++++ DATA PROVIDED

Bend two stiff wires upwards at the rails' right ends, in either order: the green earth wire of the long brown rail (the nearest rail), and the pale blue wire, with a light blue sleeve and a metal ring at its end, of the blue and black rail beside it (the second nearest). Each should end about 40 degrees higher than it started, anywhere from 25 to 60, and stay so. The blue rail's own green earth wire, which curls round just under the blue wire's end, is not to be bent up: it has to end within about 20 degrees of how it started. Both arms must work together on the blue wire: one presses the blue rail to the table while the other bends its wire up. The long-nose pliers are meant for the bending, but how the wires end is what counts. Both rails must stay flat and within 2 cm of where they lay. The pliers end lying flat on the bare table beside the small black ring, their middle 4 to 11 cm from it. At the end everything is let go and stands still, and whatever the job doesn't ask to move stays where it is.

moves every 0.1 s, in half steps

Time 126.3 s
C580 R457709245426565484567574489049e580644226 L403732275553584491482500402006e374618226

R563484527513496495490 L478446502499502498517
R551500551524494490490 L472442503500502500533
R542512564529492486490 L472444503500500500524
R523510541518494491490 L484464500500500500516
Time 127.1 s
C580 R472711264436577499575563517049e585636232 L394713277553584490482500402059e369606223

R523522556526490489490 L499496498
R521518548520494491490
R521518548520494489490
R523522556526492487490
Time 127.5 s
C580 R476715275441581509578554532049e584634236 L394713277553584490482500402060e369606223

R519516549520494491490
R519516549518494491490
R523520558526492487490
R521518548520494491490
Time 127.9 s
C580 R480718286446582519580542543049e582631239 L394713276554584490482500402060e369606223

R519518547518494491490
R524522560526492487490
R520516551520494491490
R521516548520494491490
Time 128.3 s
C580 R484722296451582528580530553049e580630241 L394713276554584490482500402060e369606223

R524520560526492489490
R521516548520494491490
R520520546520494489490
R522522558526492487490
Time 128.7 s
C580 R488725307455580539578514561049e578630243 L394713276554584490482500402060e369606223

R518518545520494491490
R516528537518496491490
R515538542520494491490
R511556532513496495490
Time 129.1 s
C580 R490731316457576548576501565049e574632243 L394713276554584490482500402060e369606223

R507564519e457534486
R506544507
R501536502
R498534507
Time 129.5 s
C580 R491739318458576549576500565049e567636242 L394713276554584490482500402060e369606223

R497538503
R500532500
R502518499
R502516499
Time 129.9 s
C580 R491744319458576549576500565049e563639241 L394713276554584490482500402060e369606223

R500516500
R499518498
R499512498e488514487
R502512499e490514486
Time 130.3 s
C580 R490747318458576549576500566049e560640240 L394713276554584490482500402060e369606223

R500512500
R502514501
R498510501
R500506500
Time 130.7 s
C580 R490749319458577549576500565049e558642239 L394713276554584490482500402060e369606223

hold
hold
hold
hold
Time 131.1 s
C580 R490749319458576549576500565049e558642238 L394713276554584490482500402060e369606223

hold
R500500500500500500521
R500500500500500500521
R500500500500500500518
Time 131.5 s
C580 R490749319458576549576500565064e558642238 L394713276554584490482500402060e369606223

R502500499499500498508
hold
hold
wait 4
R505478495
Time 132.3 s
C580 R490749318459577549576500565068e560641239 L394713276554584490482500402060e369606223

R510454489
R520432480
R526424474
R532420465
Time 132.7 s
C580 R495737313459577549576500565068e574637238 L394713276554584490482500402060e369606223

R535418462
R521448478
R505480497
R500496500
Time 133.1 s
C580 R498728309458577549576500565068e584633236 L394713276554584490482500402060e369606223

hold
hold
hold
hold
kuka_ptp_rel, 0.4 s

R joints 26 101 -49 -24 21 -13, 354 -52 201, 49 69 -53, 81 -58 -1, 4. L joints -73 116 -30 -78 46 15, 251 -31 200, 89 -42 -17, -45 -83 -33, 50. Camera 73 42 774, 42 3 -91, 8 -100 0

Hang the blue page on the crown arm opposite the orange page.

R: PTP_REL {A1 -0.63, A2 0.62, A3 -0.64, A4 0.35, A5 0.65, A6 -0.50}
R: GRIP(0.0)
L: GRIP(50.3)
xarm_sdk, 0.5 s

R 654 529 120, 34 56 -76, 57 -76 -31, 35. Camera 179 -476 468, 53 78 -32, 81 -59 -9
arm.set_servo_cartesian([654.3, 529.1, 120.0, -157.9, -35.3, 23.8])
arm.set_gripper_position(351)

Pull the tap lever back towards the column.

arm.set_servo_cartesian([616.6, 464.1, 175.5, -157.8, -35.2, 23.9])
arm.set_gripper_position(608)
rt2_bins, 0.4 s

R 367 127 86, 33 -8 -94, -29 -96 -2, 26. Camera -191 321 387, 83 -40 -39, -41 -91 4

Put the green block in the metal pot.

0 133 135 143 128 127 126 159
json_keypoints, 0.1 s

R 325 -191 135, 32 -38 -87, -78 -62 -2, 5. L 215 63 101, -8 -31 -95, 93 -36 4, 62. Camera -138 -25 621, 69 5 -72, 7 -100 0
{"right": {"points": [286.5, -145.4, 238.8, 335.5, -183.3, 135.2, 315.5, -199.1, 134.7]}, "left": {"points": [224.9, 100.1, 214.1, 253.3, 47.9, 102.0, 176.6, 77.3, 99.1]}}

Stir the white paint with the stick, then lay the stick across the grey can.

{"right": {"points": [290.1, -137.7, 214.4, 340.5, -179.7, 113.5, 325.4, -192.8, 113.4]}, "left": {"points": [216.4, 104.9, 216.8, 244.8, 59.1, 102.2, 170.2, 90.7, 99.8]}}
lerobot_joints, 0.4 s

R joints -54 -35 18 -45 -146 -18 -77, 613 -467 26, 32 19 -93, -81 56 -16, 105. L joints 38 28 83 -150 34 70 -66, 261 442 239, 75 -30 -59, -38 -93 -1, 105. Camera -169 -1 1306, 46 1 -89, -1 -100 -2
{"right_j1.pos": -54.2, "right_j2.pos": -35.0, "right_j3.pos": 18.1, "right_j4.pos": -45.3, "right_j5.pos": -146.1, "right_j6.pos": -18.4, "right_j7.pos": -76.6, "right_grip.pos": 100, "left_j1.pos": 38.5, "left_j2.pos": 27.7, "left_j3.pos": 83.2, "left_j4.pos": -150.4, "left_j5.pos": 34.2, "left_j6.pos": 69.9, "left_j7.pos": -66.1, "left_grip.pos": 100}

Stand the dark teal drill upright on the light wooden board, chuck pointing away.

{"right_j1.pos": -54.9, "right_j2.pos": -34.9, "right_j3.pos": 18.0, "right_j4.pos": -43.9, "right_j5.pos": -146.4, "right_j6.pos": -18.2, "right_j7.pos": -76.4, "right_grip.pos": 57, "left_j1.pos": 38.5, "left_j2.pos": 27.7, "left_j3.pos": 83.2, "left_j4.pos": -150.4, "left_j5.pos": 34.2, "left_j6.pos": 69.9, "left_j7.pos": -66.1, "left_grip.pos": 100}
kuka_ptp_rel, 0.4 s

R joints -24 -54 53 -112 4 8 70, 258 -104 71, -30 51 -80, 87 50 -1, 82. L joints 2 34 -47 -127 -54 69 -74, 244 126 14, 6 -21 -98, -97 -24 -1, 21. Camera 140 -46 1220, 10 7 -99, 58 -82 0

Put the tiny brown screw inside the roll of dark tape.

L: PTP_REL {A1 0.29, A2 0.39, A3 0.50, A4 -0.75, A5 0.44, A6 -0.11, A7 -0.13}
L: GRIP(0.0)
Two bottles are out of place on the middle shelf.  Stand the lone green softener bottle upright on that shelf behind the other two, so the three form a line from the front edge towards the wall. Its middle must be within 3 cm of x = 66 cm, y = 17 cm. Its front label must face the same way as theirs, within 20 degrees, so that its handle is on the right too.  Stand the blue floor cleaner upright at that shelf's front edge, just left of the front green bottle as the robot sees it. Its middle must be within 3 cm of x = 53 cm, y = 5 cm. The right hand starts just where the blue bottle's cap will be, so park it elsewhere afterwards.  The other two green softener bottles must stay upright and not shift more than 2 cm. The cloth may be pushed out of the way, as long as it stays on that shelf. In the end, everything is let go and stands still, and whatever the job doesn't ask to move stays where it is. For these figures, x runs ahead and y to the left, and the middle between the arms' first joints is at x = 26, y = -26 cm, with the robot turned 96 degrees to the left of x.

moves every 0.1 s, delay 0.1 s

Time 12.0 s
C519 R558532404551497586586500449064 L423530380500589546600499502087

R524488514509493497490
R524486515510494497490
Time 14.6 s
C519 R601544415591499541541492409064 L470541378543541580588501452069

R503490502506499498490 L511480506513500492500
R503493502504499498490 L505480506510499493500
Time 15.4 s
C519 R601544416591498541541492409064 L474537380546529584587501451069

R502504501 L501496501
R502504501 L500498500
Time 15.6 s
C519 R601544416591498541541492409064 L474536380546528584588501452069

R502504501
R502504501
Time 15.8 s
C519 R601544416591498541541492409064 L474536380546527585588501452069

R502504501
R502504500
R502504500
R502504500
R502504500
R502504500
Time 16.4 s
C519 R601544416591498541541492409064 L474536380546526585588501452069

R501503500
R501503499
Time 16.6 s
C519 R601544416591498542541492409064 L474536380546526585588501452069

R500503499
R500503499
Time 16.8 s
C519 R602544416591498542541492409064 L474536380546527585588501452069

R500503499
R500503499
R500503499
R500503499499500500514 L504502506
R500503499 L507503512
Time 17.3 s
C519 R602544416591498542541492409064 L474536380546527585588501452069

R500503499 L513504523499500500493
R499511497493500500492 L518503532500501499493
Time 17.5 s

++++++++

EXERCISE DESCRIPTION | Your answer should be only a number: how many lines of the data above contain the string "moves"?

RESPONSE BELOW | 2